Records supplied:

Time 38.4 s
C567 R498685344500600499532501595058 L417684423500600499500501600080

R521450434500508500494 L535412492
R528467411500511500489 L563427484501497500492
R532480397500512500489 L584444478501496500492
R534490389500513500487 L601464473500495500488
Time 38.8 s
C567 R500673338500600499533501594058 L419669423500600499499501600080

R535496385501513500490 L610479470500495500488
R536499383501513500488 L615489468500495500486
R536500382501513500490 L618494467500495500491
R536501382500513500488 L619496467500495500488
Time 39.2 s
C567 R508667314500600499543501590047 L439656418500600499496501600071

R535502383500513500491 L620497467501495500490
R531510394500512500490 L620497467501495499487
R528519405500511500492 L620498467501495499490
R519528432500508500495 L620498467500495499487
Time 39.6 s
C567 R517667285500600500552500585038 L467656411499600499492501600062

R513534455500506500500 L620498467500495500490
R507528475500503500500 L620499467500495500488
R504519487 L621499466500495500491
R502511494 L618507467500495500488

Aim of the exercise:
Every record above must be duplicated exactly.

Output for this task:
Time 38.4 s
C567 R498685344500600499532501595058 L417684423500600499500501600080

R521450434500508500494 L535412492
R528467411500511500489 L563427484501497500492
R532480397500512500489 L584444478501496500492
R534490389500513500487 L601464473500495500488
Time 38.8 s
C567 R500673338500600499533501594058 L419669423500600499499501600080

R535496385501513500490 L610479470500495500488
R536499383501513500488 L615489468500495500486
R536500382501513500490 L618494467500495500491
R536501382500513500488 L619496467500495500488
Time 39.2 s
C567 R508667314500600499543501590047 L439656418500600499496501600071

R535502383500513500491 L620497467501495500490
R531510394500512500490 L620497467501495499487
R528519405500511500492 L620498467501495499490
R519528432500508500495 L620498467500495499487
Time 39.6 s
C567 R517667285500600500552500585038 L467656411499600499492501600062

R513534455500506500500 L620498467500495500490
R507528475500503500500 L620499467500495500488
R504519487 L621499466500495500491
R502511494 L618507467500495500488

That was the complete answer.